在懸鼓石崖下各處村寨中安置下馱隊後,徐安然兄弟兩人上了山。

遠遠的就能聽到懸鼓石崖上山民們熱火朝天的打夯聲,聽到那歡快雄厚的號子聲,徐安定明顯精神一震。

上了懸鼓石台,徐安定指著雛形初成的房屋道:“這就是你要建的新觀?”,見徐安然剛一點頭,徐安定頓時道:“那我這做兄長的也去出把力,這些日子閑的手都發癢了”,話剛說完,他已向那些正在打夯的土牆走去。

見他如此,體諒到他心情的徐安然也沒阻止,而在此時,這些日子瘦了許多的許德祿走了過來。

“老許,現在建新觀事多,你可要注意身體”。

“有錢難買老來瘦嘛!”,難得的說了一句俏皮話兒後,許德祿的臉色就又沉了下來,口中低聲道:“觀主,有十幾個舊觀的道士找來了”。

“噢!”,順著許德祿手指處看去,徐安然果然見到一群十來個身穿青布道破的香火道士坐在遠處林外的草地上,而就在他們身前不遠處就是自願前來幫忙的山民,山民們的忙碌與這群香火道士的悠閑形成了鮮明的對比。

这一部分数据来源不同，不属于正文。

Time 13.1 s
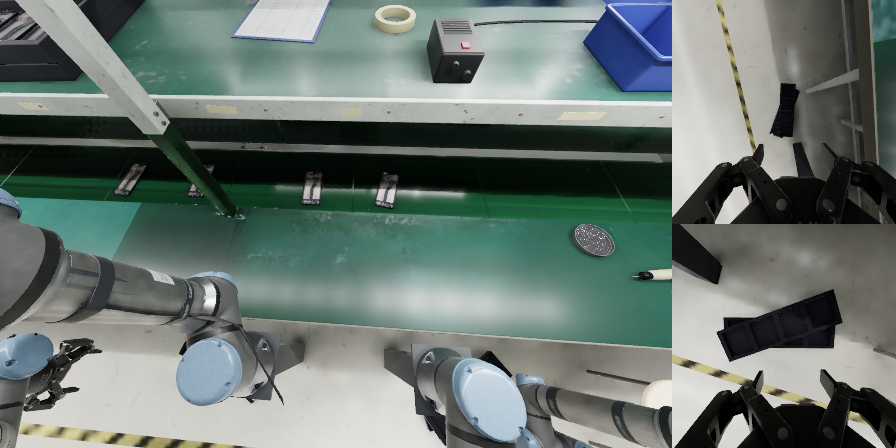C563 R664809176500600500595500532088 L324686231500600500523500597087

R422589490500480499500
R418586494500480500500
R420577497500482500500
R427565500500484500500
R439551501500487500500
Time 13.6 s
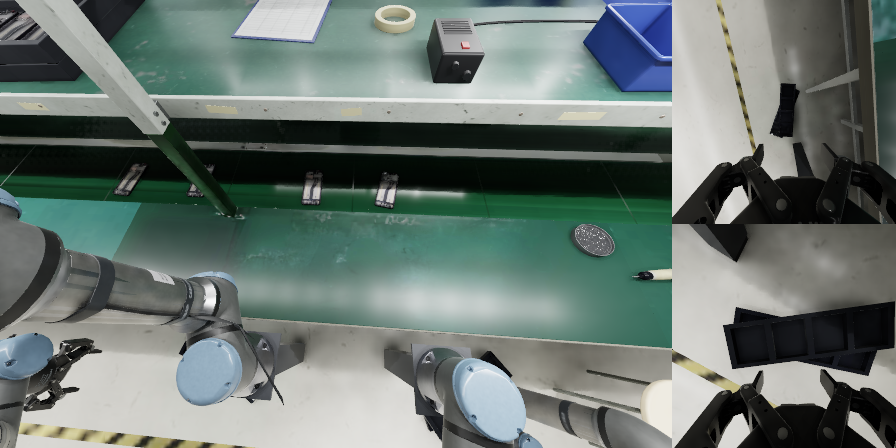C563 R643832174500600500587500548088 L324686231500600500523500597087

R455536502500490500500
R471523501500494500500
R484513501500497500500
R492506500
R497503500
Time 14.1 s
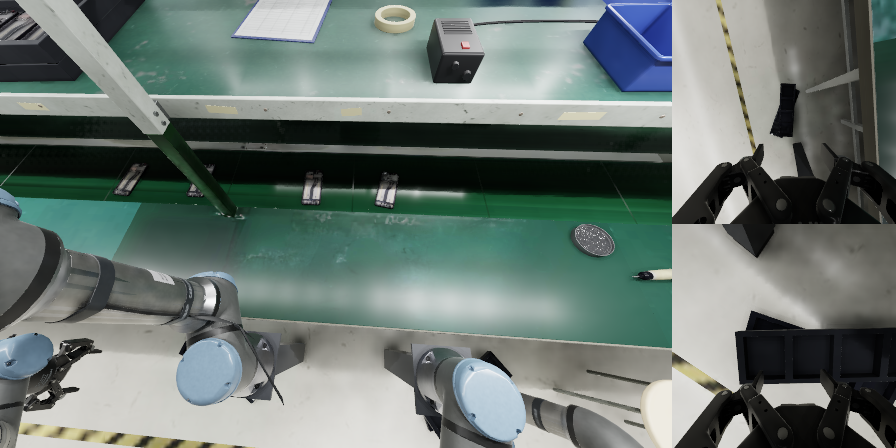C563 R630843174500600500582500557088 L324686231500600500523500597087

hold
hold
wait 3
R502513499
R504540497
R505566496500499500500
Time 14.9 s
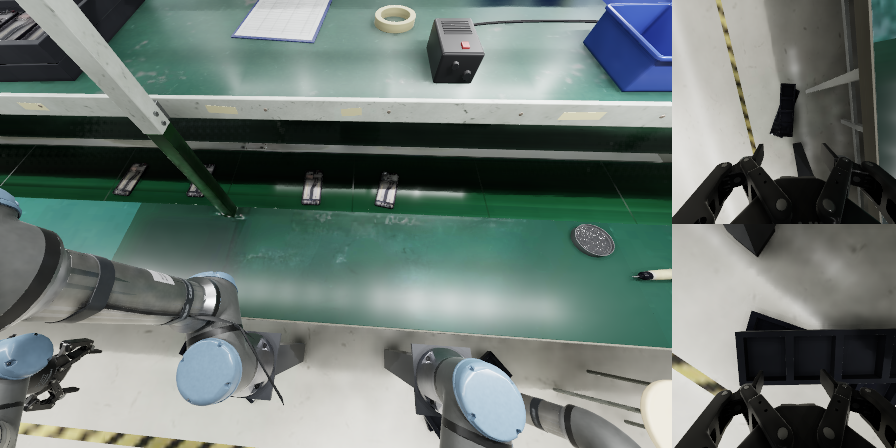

“想回來也行,讓他們立即上去幹活,山民們幹多少,他們就得幹多少”,看著那群香火道士,徐安然淡淡聲道:“另外,告訴他們,新觀一律沒有香火銀子,而且會嚴格執行教門禁律科儀”。

“遵觀主諭!”,躬身答應之間,許德祿木木的臉上難得的露出了一絲笑意,轉身向那群道士走去。

同樣微微一笑的徐安然也懶的再看那群廢物,直接進了茅舍,準備換過衣服後上牆幹活。

孰知他剛跨進茅舍,就見著李慕道正坐在裏麵,而在他身側,還坐著一個身穿芙蓉七破間裙的少女。

見徐安然進來,少女頓時站起身來,裙裾舞動之間,一股淡淡的幽香隱隱傳出,這少女身姿曼妙,恰如她身上的衣裙般是一支亭亭出水的新荷,帶著三份嬌媚的明麗容顏上,最引人的是那雙盈盈流波的雙眸,黑如點漆,亮如天際最為璀璨的星辰。